Figure 1. Water depth, buoy position, and typhoon paths (red represents Doksuri, blue represents Nesat).

The buoys shown in Figure 1 are situated in the East and South China Seas, near the Chinese mainland, and include buoys #1, #2, #3, #4, #5, HX1, and HX2. The wave and wind speed observational data are obtained from the large buoy observational data of the Fujian Provincial Marine Forecasting Station. The buoy is 10m high, with a diameter of 10m, and data is recorded at 10-minute intervals. Detailed information about these buoys, including their longitude, latitude, and water depth, is shown in Table 1.

Table 1

Table 1. Buoy Information.

2.2 Typhoon models and data

2.2.1 Reanalysis wind field data

In this paper, the selection of reanalysis wind field data encompasses two internationally recognized datasets: the ERA5 dataset and the Cross-Calibrated Multi-Platform (CCMP) dataset. The ERA5 dataset is provided by the European Union's Copernicus Climate Change Service (C3S) and its partner institutions. The CCMP dataset has been developed by the Physical Ocean Data Center (PODC) at the National Aeronautics and Space Administration (NASA) in the United States. Detailed characteristics of the datasets, including specific attributes and applications, are presented in Table 2.

Table 2

Table 2. The time range, time resolution, spatial range, and spatial resolution of ERA5 and CCMP.

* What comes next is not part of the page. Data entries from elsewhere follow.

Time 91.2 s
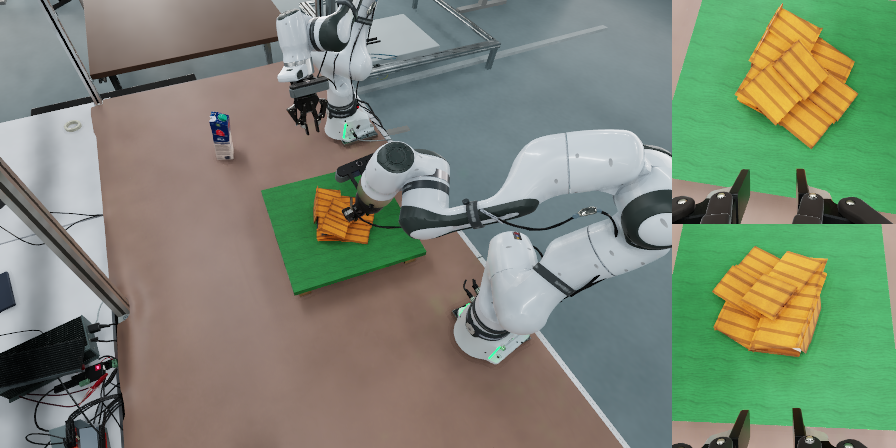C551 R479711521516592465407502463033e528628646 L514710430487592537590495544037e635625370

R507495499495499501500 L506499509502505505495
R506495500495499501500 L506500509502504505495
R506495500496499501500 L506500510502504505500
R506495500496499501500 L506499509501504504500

2.2.2 Parameterized typhoon model (Holland)

Holland (1980) introduced the Holland typhoon model, which builds upon the model proposed by Schloemer by incorporating the typhoon shape parameter B. The Holland typhoon wind field is calculated as:

\begin{array}{l} p (r) = p_{c} + (p_{n} - p_{c}) {(- \frac{R_{m a x}}{r})}^{B} & (1) \end{array}

\begin{array}{l} V_{g} (r) = \sqrt{(p_{n} - p_{c}) \frac{B}{ρ_{a}} {(\frac{R_{m a x}}{r})}^{B} e x p {(- \frac{R_{m a x}}{r})}^{B} + {(\frac{r f}{2})}^{2}} - \frac{r f}{2} & (2) \end{array}

Where $p_{c}$ is the air pressure at the center of the typhoon, $p_{n}$ is the air pressure at the periphery, $R_{m a x}$ is the radius of the maximum wind speed, $ρ_{a}$ is the air density, f is the Koch force parameter, r is the distance from the center of the typhoon, and B is the shape factor of the typhoon.

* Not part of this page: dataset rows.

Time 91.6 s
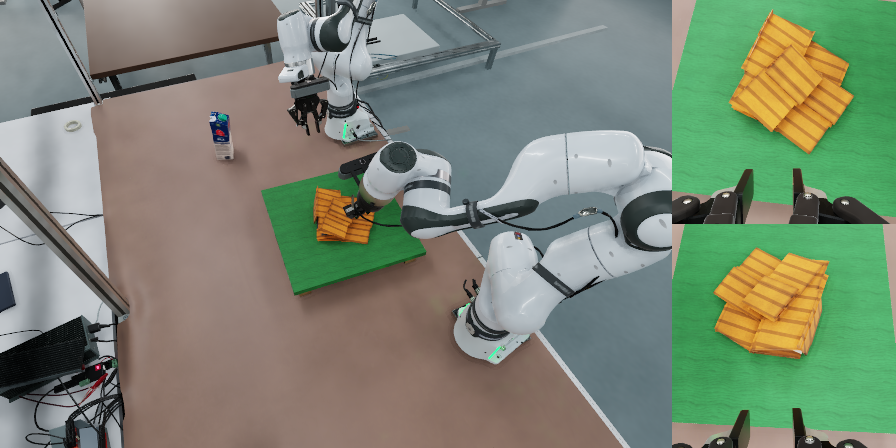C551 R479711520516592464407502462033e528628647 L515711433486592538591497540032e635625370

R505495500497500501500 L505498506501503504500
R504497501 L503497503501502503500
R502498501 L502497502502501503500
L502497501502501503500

The calculation for Rmax and B is as follows:

\begin{array}{l} \begin{matrix} R_{m a x} = 28.52 t a n h [0.0873 (φ - 28)] + \\ 12.22 \exp (\frac{P_{c} - 1032.2}{33.86}) + 0.2 ν_{f} + 37.22 \end{matrix} & (3) \end{array}

\begin{array}{l} B = 1.5 + (980 - P_{c}) / 120 & (4) \end{array}

In numerical wave simulations, the accuracy of the simulation is highly dependent on the computational precision of the wind field data utilized. However, existing reanalysis wind field data often underestimate the wind speed at the center of the typhoon. To address this issue, the Holland model can be utilized to more accurately simulate the wind speed at the center of the typhoon, thereby compensating for the shortcomings in the reanalysis wind field data. By introducing a weighting factor, Carr and Elsberry (1997) integrated the results of the Holland model with reanalyzed wind field data to create a synthetic wind field. This approach enhances the overall reliability of the reanalyzed wind field and improves the simulation accuracy near the maximum wind speed regions of the typhoon. The construction relationships and weighting coefficients are calculated as:

\begin{array}{l} V_{n e w} = (1 - e) V_{m} + e V_{e n} & (5) \end{array}

\begin{array}{l} e = \frac{c^{4}}{1 + c^{4}}, c = \frac{r}{n R_{m a x}} & (6) \end{array}

Where $V_{n e w}$ is the synthetic wind field, $V_{m}$ is the Holland wind field, $V_{e n}$ is the reanalyzed wind field, e is the weighting factor, and n is taken as 9.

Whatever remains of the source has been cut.